Causal Inference and Missing Data Analysis
Saturday, Aug. 26, 2023




Renmin University of China
Title: Sparse Mediation Analysis with Unmeasured Mediator-Outcome Confounding
Abstract: Causal mediation analysis aims to investigate how an intermediary factor called mediator regulates the causal effect of a treatment on an outcome. With the increasing availability of measurements on a large number of potential mediators in various disciplines, methods for conducting mediation analysis with many or even high-dimensional mediators have been proposed.

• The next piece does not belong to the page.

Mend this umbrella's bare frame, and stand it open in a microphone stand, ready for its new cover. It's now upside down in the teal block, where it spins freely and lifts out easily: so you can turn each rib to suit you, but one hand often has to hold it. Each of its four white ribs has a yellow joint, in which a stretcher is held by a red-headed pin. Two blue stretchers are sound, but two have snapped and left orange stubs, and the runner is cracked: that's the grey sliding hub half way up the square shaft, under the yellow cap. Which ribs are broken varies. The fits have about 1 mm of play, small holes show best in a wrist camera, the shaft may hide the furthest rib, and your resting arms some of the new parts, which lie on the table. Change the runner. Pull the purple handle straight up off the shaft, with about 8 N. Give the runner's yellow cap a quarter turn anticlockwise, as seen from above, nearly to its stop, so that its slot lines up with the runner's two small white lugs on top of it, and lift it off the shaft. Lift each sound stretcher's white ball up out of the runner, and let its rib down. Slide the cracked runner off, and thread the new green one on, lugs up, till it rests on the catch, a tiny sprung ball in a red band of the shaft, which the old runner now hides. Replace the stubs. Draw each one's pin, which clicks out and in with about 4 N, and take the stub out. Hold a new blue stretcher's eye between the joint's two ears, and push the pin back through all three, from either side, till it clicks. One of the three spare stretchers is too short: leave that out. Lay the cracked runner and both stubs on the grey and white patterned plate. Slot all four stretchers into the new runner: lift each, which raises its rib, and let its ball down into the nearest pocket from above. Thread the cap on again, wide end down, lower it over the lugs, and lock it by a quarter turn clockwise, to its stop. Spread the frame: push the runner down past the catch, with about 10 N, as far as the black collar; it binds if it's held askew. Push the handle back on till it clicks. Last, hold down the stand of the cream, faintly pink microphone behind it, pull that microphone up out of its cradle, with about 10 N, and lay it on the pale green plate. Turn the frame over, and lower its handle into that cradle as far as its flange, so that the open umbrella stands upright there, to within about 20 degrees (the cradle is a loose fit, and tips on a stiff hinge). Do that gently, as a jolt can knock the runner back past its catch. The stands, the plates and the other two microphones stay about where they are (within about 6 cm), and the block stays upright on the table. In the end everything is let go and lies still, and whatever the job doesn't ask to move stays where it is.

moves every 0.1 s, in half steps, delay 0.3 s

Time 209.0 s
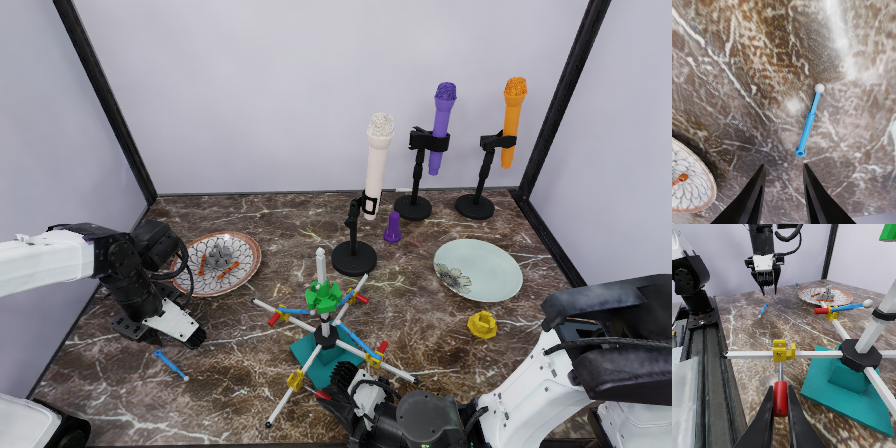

However, they often assume there is no unmeasured confounding between mediators and the outcome. This paper allows such confounding and provides an approach to address both identification and mediator selection problems under the structural equation modeling framework. The identification strategy involves constructing a pseudo proxy variable for unmeasured confounding based on a latent factor model for multiple mediators. Using this proxy variable, we then propose a partially penalized procedure to select important mediators which have nonzero effects on the outcome. The resultant estimates are consistent and the estimates of nonzero parameters are asymptotically normal. Simulation studies show advantageous performance of the proposed procedure over other existing methods. We finally apply our approach to genomic data and identify gene expressions that may actively mediate the effect of a genetic variant on mouse obesity.
Tsinghua University
Title: Design-Based Theory for Cluster Rerandomization
Abstract: Complete randomization balances covariates on average, but covariate imbalance often exists in finite samples. Rerandomization can ensure covariate balance in the realized experiment by discarding the undesired treatment assignments. Many field experiments in public health and social sciences assign the treatment at the cluster level due to logistical constraints or policy considerations. Moreover, they are frequently combined with rerandomization in the design stage. We refer to cluster rerandomization as a cluster-randomized experiment compounded with rerandomization to balance covariates at the individual or cluster level. Existing asymptotic theory can only deal with rerandomization with treatments assigned at the individual level, leaving that for cluster rerandomization an open problem. To fill the gap, we provide a design-based theory for cluster rerandomization. Moreover, we compare two cluster rerandomization schemes that use prior information on the importance of the covariates: one based on the weighted Euclidean distance and the other based on the Mahalanobis distance with tiers of covariates. We demonstrate that the former dominates the latter with optimal weights and orthogonalized covariates. Last but not least, we discuss the role of covariate adjustment in the analysis stage and recommend covariate-adjusted procedures that can be conveniently implemented by least squares with the associated robust standard errors.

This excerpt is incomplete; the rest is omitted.